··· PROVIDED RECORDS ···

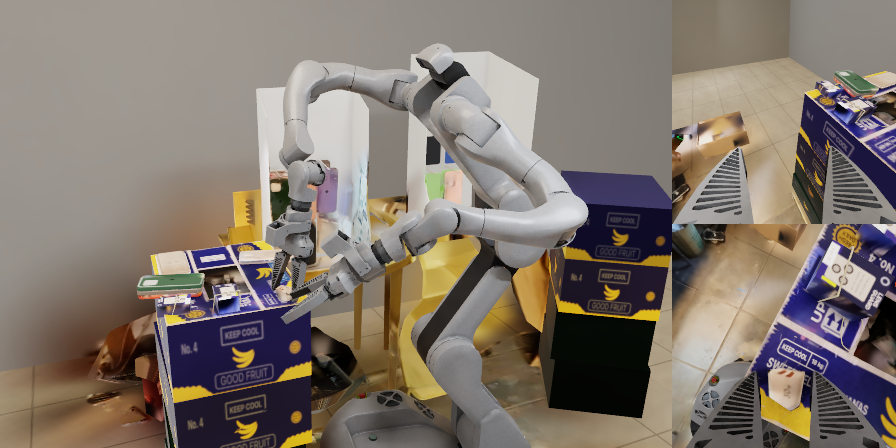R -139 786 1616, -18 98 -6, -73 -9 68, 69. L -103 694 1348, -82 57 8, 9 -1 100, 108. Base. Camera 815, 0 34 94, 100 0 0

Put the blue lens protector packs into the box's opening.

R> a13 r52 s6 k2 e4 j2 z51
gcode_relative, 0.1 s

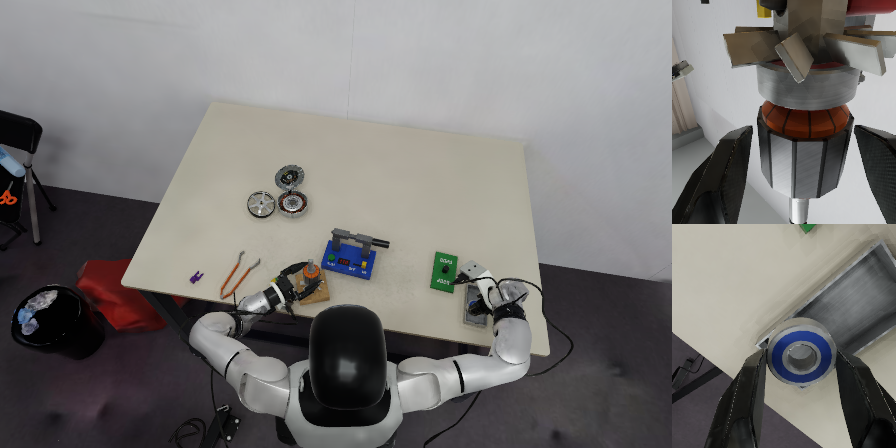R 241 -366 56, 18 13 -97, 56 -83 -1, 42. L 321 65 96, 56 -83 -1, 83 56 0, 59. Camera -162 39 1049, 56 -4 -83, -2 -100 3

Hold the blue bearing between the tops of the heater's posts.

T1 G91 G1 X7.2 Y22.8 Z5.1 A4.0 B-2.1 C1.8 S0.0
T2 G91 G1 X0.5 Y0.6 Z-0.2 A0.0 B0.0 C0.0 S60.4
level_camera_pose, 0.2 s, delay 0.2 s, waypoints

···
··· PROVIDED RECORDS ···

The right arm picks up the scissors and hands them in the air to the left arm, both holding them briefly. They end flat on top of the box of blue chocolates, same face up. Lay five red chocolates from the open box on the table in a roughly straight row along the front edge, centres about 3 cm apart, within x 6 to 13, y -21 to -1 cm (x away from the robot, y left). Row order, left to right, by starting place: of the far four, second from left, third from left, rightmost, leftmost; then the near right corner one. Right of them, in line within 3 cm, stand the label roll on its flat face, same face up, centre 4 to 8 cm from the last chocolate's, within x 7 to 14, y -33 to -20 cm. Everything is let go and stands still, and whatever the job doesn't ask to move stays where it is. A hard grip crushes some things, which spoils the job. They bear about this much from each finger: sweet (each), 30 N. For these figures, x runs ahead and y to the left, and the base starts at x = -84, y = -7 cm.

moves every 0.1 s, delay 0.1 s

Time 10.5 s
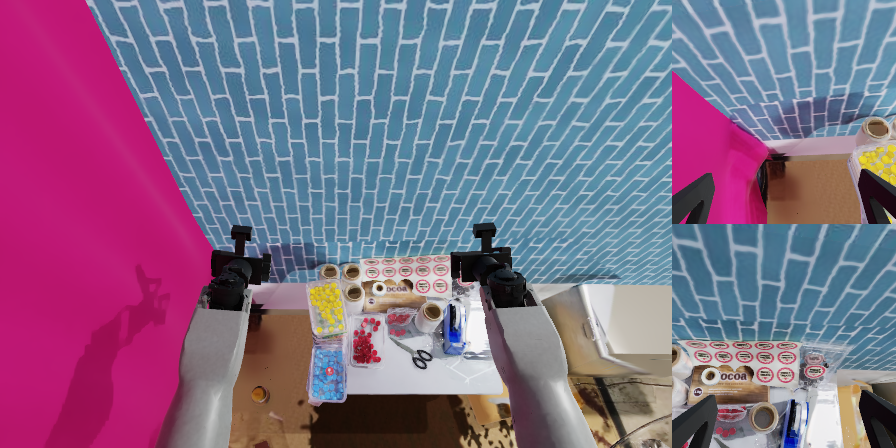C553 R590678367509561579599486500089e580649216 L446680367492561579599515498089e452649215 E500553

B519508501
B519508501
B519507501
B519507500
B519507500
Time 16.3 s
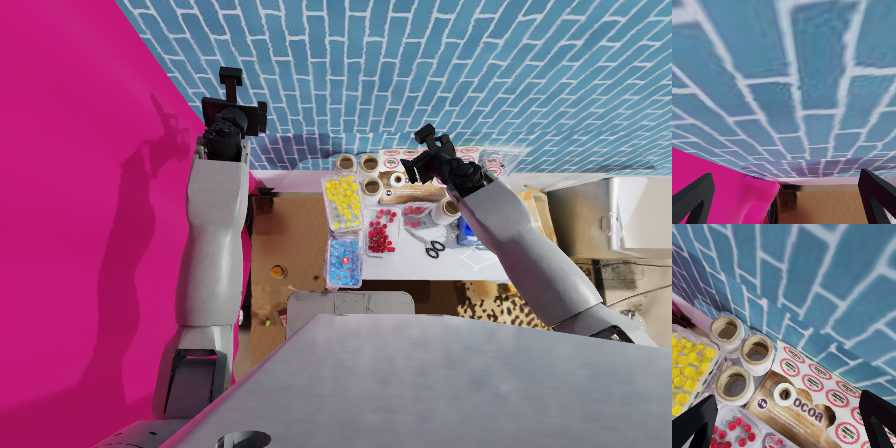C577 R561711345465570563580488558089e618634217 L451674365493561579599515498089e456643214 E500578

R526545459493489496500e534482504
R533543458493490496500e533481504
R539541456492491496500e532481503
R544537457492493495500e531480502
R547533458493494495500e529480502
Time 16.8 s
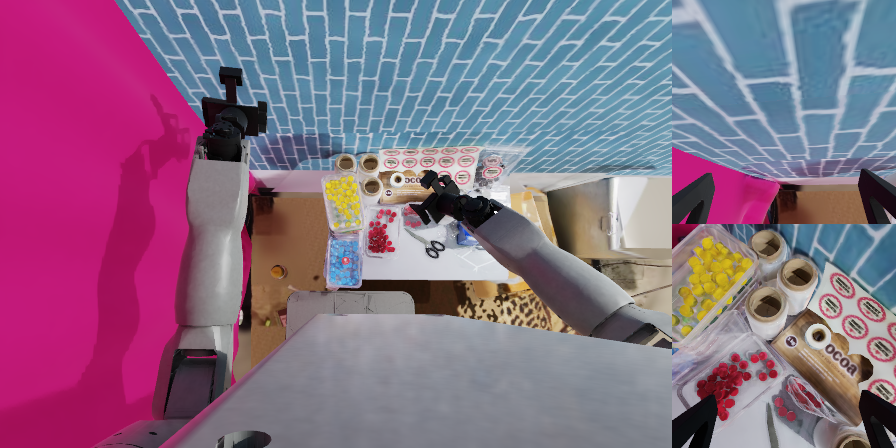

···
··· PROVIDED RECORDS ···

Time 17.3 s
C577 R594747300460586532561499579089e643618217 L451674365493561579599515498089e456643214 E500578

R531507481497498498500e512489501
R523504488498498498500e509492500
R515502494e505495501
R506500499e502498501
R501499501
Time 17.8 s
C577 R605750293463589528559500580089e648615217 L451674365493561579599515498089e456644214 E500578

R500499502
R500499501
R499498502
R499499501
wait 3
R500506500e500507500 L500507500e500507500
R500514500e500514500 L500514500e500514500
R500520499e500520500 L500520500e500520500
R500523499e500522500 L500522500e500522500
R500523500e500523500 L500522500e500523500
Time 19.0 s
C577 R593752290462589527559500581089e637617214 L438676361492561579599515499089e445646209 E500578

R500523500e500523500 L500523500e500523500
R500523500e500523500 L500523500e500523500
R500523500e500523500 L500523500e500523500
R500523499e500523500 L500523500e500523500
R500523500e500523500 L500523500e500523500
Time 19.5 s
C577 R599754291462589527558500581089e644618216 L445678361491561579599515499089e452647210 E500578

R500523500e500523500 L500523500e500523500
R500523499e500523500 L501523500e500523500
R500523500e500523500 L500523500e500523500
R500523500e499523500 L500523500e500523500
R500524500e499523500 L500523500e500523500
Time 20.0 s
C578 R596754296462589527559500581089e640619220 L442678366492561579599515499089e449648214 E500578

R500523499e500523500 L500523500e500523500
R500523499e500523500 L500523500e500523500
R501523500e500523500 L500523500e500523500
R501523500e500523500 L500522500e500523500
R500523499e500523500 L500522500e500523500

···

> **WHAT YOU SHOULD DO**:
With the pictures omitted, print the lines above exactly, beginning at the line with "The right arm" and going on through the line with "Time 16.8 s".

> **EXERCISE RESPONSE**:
The right arm picks up the scissors and hands them in the air to the left arm, both holding them briefly. They end flat on top of the box of blue chocolates, same face up. Lay five red chocolates from the open box on the table in a roughly straight row along the front edge, centres about 3 cm apart, within x 6 to 13, y -21 to -1 cm (x away from the robot, y left). Row order, left to right, by starting place: of the far four, second from left, third from left, rightmost, leftmost; then the near right corner one. Right of them, in line within 3 cm, stand the label roll on its flat face, same face up, centre 4 to 8 cm from the last chocolate's, within x 7 to 14, y -33 to -20 cm. Everything is let go and stands still, and whatever the job doesn't ask to move stays where it is. A hard grip crushes some things, which spoils the job. They bear about this much from each finger: sweet (each), 30 N. For these figures, x runs ahead and y to the left, and the base starts at x = -84, y = -7 cm.

moves every 0.1 s, delay 0.1 s

Time 10.5 s
C553 R590678367509561579599486500089e580649216 L446680367492561579599515498089e452649215 E500553

B519508501
B519508501
B519507501
B519507500
B519507500
Time 16.3 s
C577 R561711345465570563580488558089e618634217 L451674365493561579599515498089e456643214 E500578

R526545459493489496500e534482504
R533543458493490496500e533481504
R539541456492491496500e532481503
R544537457492493495500e531480502
R547533458493494495500e529480502
Time 16.8 s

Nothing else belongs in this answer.